Federal Judge Rules Obamacare Invalid

WASHINGTON — A conservative federal judge in Texas has ruled the Affordable Care Act “invalid” on the eve of the sign-up deadline for next year. But with appeals certain, even the Trump White House said the law will remain in place for now.


In a 55-page opinion, U.S. District Judge Reed O’Connor ruled Friday that last year’s tax cut bill knocked the constitutional foundation from under “Obamacare” by eliminating a penalty for not having coverage. The rest of the law cannot be separated from that provision and is therefore invalid, he wrote.


Supporters of the law immediately said they would appeal. “Today’s misguided ruling will not deter us: our coalition will continue to fight in court for the health and wellbeing of all Americans,” said California Attorney General Xavier Becerra, who is leading a coalition of states defending the ACA.


The White House applauded O’Connor’s ruling, but said the law remains in place while appeals proceed. President Donald Trump tweeted that Congress should pass a new law.


“As I predicted all along, Obamacare has been struck down as an UNCONSTITUTIONAL disaster!” Trump tweeted. “Now Congress must pass a STRONG law that provides GREAT healthcare and protects pre-existing conditions.”


However, Congress is unlikely to act while the case remains in the courts. Numerous high-ranking Republican lawmakers have said they did not intend to also strike down popular provisions such as protection for people with pre-existing medical conditions when they repealed the ACA’s fines for people who can afford coverage but remain uninsured.


Still, Democratic Rep. Nancy Pelosi, who is expected to become House speaker in January, vowed to fight what she called an “absurd ruling.” She said the House “will move swiftly to formally intervene in the appeals process to uphold the life-saving protections for people with pre-existing conditions and reject Republicans’ effort to destroy the Affordable Care Act.”

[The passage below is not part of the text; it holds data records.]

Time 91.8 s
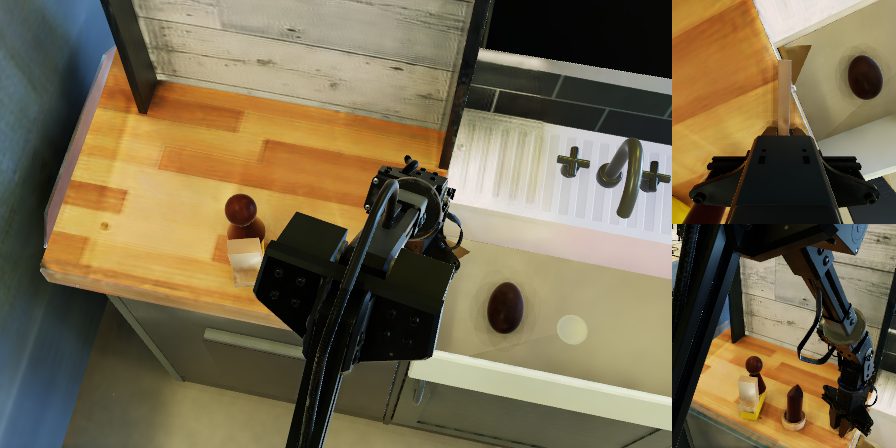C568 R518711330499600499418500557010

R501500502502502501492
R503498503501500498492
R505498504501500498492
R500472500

White House press secretary Sarah Huckabee Sanders said: “We expect this ruling will be appealed to the Supreme Court. Pending the appeal process, the law remains in place.”


Legal expert Timothy Jost, a supporter of the health law, said O’Connor’s ruling would have repercussions for nearly all Americans if it stands. If the entire health law is invalidated, popular provisions that benefit Medicare beneficiaries and people with employer coverage would also be scrapped. That could include the section that allows parents to keep young adult children on their coverage until age 26.


About 20 million people have gained health insurance coverage since the ACA passed in 2010 without a single Republican vote. Currently, about 10 million have subsidized private insurance through the health law’s insurance markets, while an estimated 12 million low-income people are covered through its Medicaid expansion.


Saturday is the sign-up deadline for 2019 private plans through HealthCare.gov. Meanwhile, a number of states are expected to move forward with Medicaid expansion after Democratic victories in the midterm elections.


If the case were to reach the Supreme Court it would mark the third time the justices consider a challenge to fundamental provisions of the law. “Obamacare” opponents lost both the first two cases.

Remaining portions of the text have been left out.